Morning Brew: August 15th, 2008
Your Toronto morning news roundup for Friday August 15th, 2008:
Four kids were unwittingly exposed to corrosive acids in the swimming pool at the Toronto Island's Royal Canadian Yacht Club, and required hospital treatment when they all became nauseous and vomited up their lobster lunches.
Toronto police have reason to believe that street-level drug dealers have secretly been sprinkling crack cocaine into marijuana in order to get their customers super duper hooked on their product. I suppose it's one more reason to get to better know your dealer. Similar accusations of crack in Tim Horton's coffee remain unfounded urban myths.
Police investigators also uncovered a strange stash of stolen goods destined for sale in the GTA. You have to know that something's not quite right when a stranger stops you, opens the back of a truck, and offers to sell you a hot tub, truck tires, body wash, and beer (and tosses in a case of canned spaghetti for free).

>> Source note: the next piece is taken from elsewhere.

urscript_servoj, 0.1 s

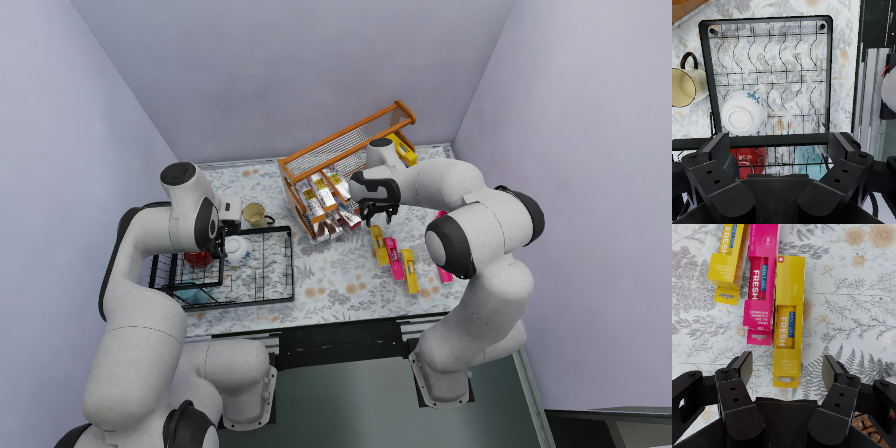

Former "world's fastest man" Ben Johnson is suing his former
lawyer lawyer's estate for $37million for allegedly looting his wealth and ruining his running career. Defense attorneys should present video evidence of Johnson admitting that he "cheetah all the time" as exhibit A.
The Buffalo Bills beat the Pittsburgh Steelers at SkyDome last night, but the experience was rather underwhelming, and tickets sales lackluster. The official reported attendance number of close to capacity (48,434) seems askew if you ask some people (we saw quite a bit more empty blue seats as we scanned the stadium). Scalpers were selling tickets at a small fraction of face value, most people who I know that went didn't pay for their tickets (nor would they), and with 7 minutes to go in a very tightly played match, the stadium was near empty.
Gas prices hit their lowest since 1927 yesterday, when supreme gas was just $0.14/L. I'm not really surprised that someone would take notice of the obvious error and still fill their tank, but I am somewhat surprised that they'd reveal their (questionably dishonest?) behaviour (and full name) to the media, who made a headline story out of a minor technical glitch.